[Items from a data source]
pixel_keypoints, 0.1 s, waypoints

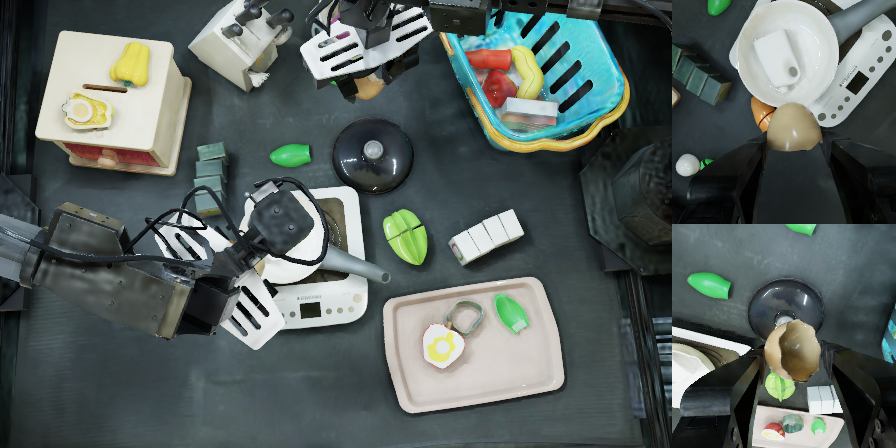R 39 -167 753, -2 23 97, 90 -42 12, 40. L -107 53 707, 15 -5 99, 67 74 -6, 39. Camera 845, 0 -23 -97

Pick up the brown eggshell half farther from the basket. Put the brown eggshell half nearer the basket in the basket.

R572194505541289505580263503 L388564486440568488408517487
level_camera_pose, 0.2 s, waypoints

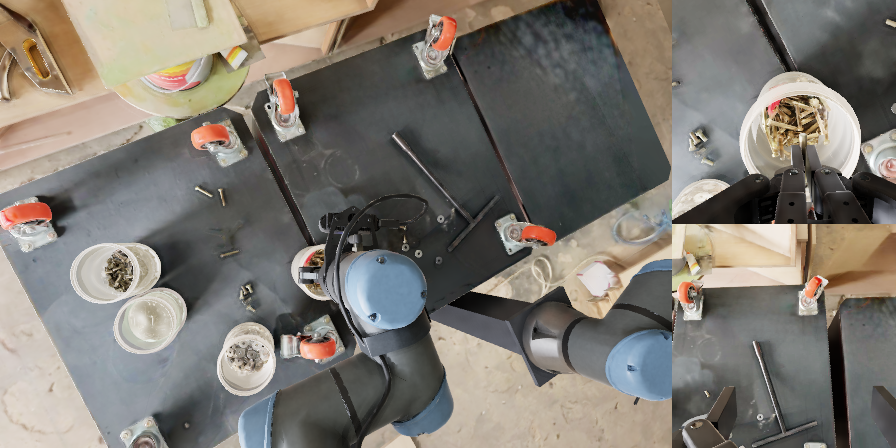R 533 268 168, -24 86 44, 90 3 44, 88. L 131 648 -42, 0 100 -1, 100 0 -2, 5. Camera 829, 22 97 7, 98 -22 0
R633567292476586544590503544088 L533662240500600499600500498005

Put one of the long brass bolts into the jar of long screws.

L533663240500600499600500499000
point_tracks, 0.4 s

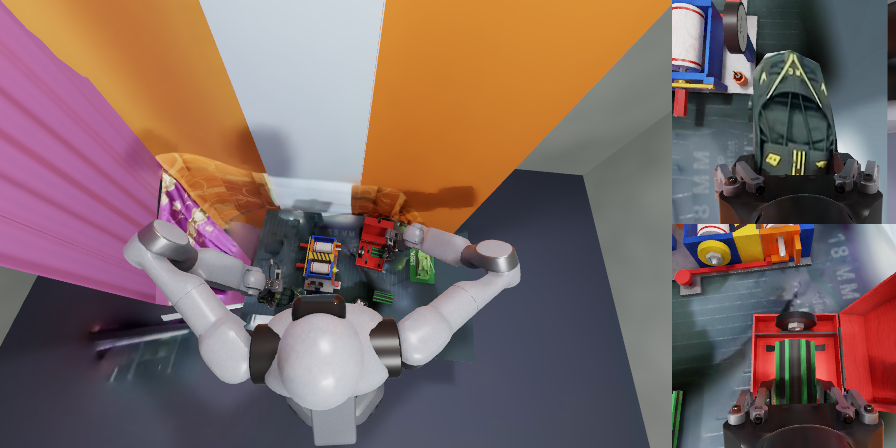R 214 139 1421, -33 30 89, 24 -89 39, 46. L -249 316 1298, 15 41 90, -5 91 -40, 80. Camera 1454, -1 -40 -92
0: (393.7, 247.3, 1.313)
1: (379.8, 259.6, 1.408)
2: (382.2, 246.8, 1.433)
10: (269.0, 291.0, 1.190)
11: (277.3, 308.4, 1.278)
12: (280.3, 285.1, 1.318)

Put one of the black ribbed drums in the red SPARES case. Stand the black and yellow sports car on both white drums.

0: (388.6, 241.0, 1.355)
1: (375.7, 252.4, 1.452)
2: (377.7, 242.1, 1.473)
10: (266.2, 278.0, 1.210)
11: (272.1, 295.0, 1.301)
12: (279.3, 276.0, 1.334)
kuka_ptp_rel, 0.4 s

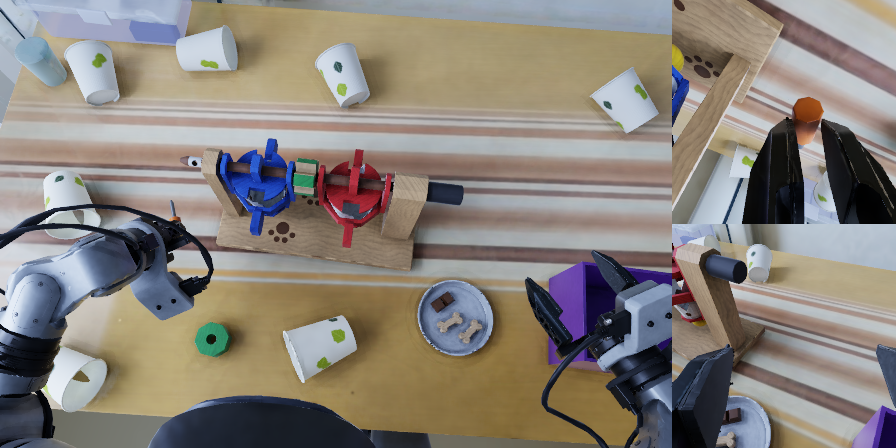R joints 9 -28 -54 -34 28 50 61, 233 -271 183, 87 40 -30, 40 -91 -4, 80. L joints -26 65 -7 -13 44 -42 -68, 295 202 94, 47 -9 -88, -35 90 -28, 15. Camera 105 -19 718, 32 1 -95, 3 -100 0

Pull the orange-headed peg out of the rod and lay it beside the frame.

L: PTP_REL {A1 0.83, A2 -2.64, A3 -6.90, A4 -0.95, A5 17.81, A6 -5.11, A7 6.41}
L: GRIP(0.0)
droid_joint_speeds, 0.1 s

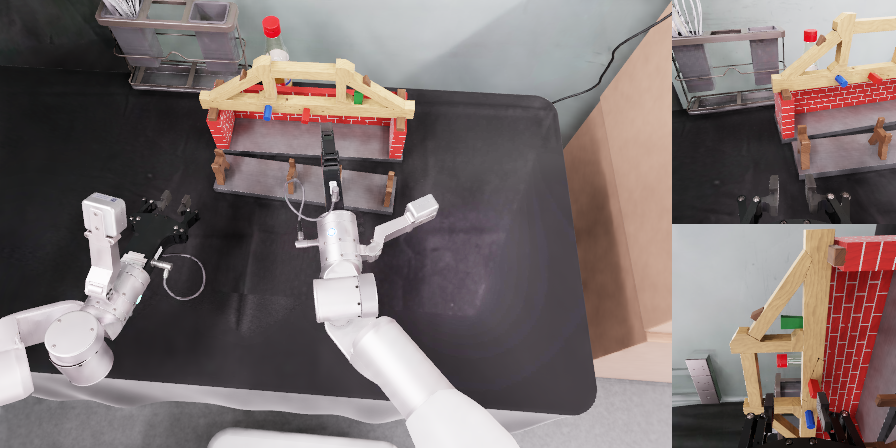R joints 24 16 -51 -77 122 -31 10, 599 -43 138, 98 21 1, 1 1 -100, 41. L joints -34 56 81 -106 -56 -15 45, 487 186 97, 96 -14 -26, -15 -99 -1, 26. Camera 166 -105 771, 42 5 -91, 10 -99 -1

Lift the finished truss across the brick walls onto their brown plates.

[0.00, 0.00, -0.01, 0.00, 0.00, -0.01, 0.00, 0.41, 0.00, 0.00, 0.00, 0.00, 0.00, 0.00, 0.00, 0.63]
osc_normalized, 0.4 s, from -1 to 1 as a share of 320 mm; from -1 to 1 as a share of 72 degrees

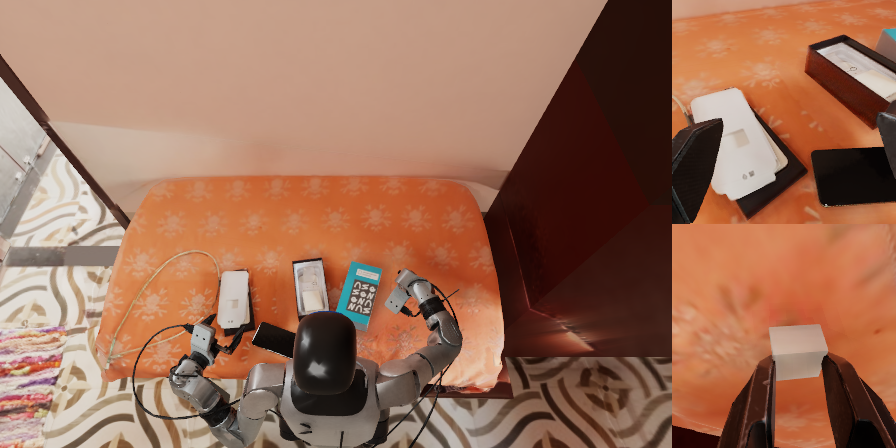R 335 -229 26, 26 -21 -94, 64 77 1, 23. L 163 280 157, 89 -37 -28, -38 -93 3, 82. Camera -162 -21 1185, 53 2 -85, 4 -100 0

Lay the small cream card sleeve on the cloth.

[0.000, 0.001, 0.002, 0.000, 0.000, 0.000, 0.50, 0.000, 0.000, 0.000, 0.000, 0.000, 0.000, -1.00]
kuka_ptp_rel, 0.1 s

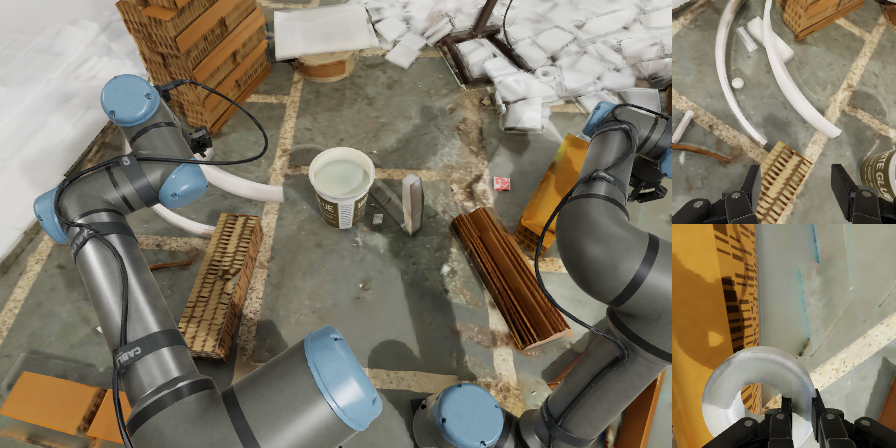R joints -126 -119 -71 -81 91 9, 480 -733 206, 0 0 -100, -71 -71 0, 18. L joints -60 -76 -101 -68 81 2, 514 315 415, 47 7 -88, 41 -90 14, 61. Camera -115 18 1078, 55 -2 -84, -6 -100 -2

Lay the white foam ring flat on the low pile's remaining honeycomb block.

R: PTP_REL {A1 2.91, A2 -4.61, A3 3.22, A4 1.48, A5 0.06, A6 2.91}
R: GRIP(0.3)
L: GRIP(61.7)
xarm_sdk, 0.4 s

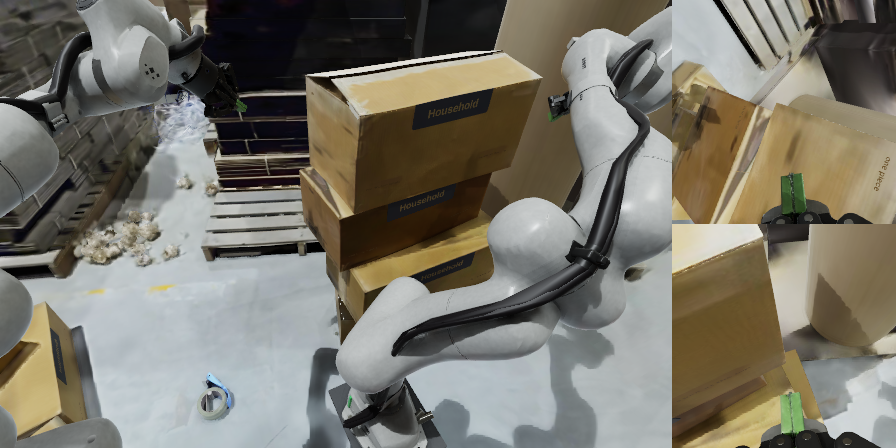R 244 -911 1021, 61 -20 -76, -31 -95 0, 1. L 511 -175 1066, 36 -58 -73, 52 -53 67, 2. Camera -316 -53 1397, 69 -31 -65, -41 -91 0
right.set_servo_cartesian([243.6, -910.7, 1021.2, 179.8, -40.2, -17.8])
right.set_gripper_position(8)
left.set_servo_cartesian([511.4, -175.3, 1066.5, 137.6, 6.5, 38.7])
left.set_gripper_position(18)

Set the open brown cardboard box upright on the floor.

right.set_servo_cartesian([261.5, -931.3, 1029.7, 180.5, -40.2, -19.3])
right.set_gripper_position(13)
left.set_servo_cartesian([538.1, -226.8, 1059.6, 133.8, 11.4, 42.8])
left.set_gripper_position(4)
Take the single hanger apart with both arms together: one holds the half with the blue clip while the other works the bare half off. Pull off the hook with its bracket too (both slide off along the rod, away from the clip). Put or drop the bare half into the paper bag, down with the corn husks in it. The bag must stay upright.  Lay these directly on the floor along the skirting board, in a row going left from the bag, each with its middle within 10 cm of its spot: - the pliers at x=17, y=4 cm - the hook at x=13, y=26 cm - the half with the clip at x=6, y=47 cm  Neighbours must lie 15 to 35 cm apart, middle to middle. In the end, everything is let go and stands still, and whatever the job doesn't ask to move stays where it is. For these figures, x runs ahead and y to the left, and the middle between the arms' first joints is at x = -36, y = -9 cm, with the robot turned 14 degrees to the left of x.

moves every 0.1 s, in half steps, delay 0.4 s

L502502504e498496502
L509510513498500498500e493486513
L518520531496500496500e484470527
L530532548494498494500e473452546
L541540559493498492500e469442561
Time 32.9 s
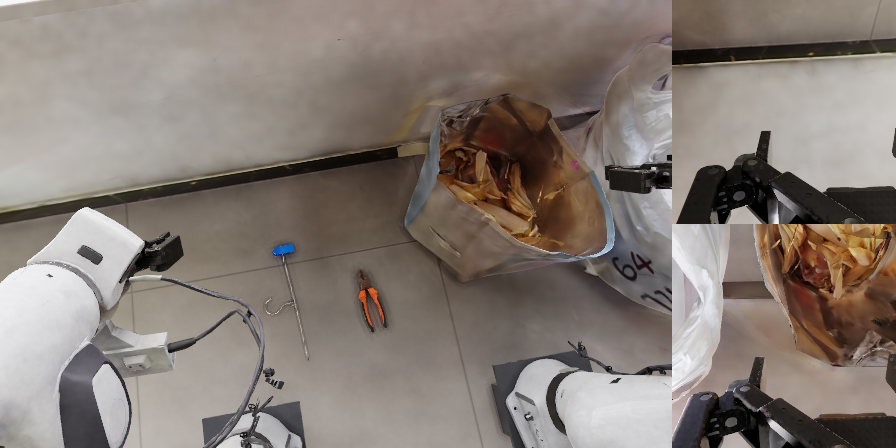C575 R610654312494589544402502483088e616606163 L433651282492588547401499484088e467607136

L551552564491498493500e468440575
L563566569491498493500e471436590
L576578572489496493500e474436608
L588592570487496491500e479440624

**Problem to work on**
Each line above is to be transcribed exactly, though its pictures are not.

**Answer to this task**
pixel_keypoints, 0.1 s, waypoints

R 39 -167 753, -2 23 97, 90 -42 12, 40. L -107 53 707, 15 -5 99, 67 74 -6, 39. Camera 845, 0 -23 -97

Pick up the brown eggshell half farther from the basket. Put the brown eggshell half nearer the basket in the basket.

R572194505541289505580263503 L388564486440568488408517487
level_camera_pose, 0.2 s, waypoints

R 533 268 168, -24 86 44, 90 3 44, 88. L 131 648 -42, 0 100 -1, 100 0 -2, 5. Camera 829, 22 97 7, 98 -22 0
R633567292476586544590503544088 L533662240500600499600500498005

Put one of the long brass bolts into the jar of long screws.

L533663240500600499600500499000
point_tracks, 0.4 s

R 214 139 1421, -33 30 89, 24 -89 39, 46. L -249 316 1298, 15 41 90, -5 91 -40, 80. Camera 1454, -1 -40 -92
0: (393.7, 247.3, 1.313)
1: (379.8, 259.6, 1.408)
2: (382.2, 246.8, 1.433)
10: (269.0, 291.0, 1.190)
11: (277.3, 308.4, 1.278)
12: (280.3, 285.1, 1.318)

Put one of the black ribbed drums in the red SPARES case. Stand the black and yellow sports car on both white drums.

0: (388.6, 241.0, 1.355)
1: (375.7, 252.4, 1.452)
2: (377.7, 242.1, 1.473)
10: (266.2, 278.0, 1.210)
11: (272.1, 295.0, 1.301)
12: (279.3, 276.0, 1.334)
kuka_ptp_rel, 0.4 s

R joints 9 -28 -54 -34 28 50 61, 233 -271 183, 87 40 -30, 40 -91 -4, 80. L joints -26 65 -7 -13 44 -42 -68, 295 202 94, 47 -9 -88, -35 90 -28, 15. Camera 105 -19 718, 32 1 -95, 3 -100 0

Pull the orange-headed peg out of the rod and lay it beside the frame.

L: PTP_REL {A1 0.83, A2 -2.64, A3 -6.90, A4 -0.95, A5 17.81, A6 -5.11, A7 6.41}
L: GRIP(0.0)
droid_joint_speeds, 0.1 s

R joints 24 16 -51 -77 122 -31 10, 599 -43 138, 98 21 1, 1 1 -100, 41. L joints -34 56 81 -106 -56 -15 45, 487 186 97, 96 -14 -26, -15 -99 -1, 26. Camera 166 -105 771, 42 5 -91, 10 -99 -1

Lift the finished truss across the brick walls onto their brown plates.

[0.00, 0.00, -0.01, 0.00, 0.00, -0.01, 0.00, 0.41, 0.00, 0.00, 0.00, 0.00, 0.00, 0.00, 0.00, 0.63]
osc_normalized, 0.4 s, from -1 to 1 as a share of 320 mm; from -1 to 1 as a share of 72 degrees

R 335 -229 26, 26 -21 -94, 64 77 1, 23. L 163 280 157, 89 -37 -28, -38 -93 3, 82. Camera -162 -21 1185, 53 2 -85, 4 -100 0

Lay the small cream card sleeve on the cloth.

[0.000, 0.001, 0.002, 0.000, 0.000, 0.000, 0.50, 0.000, 0.000, 0.000, 0.000, 0.000, 0.000, -1.00]
kuka_ptp_rel, 0.1 s

R joints -126 -119 -71 -81 91 9, 480 -733 206, 0 0 -100, -71 -71 0, 18. L joints -60 -76 -101 -68 81 2, 514 315 415, 47 7 -88, 41 -90 14, 61. Camera -115 18 1078, 55 -2 -84, -6 -100 -2

Lay the white foam ring flat on the low pile's remaining honeycomb block.

R: PTP_REL {A1 2.91, A2 -4.61, A3 3.22, A4 1.48, A5 0.06, A6 2.91}
R: GRIP(0.3)
L: GRIP(61.7)
xarm_sdk, 0.4 s

R 244 -911 1021, 61 -20 -76, -31 -95 0, 1. L 511 -175 1066, 36 -58 -73, 52 -53 67, 2. Camera -316 -53 1397, 69 -31 -65, -41 -91 0
right.set_servo_cartesian([243.6, -910.7, 1021.2, 179.8, -40.2, -17.8])
right.set_gripper_position(8)
left.set_servo_cartesian([511.4, -175.3, 1066.5, 137.6, 6.5, 38.7])
left.set_gripper_position(18)

Set the open brown cardboard box upright on the floor.

right.set_servo_cartesian([261.5, -931.3, 1029.7, 180.5, -40.2, -19.3])
right.set_gripper_position(13)
left.set_servo_cartesian([538.1, -226.8, 1059.6, 133.8, 11.4, 42.8])
left.set_gripper_position(4)
Take the single hanger apart with both arms together: one holds the half with the blue clip while the other works the bare half off. Pull off the hook with its bracket too (both slide off along the rod, away from the clip). Put or drop the bare half into the paper bag, down with the corn husks in it. The bag must stay upright.  Lay these directly on the floor along the skirting board, in a row going left from the bag, each with its middle within 10 cm of its spot: - the pliers at x=17, y=4 cm - the hook at x=13, y=26 cm - the half with the clip at x=6, y=47 cm  Neighbours must lie 15 to 35 cm apart, middle to middle. In the end, everything is let go and stands still, and whatever the job doesn't ask to move stays where it is. For these figures, x runs ahead and y to the left, and the middle between the arms' first joints is at x = -36, y = -9 cm, with the robot turned 14 degrees to the left of x.

moves every 0.1 s, in half steps, delay 0.4 s

L502502504e498496502
L509510513498500498500e493486513
L518520531496500496500e484470527
L530532548494498494500e473452546
L541540559493498492500e469442561
Time 32.9 s
C575 R610654312494589544402502483088e616606163 L433651282492588547401499484088e467607136

L551552564491498493500e468440575
L563566569491498493500e471436590
L576578572489496493500e474436608
L588592570487496491500e479440624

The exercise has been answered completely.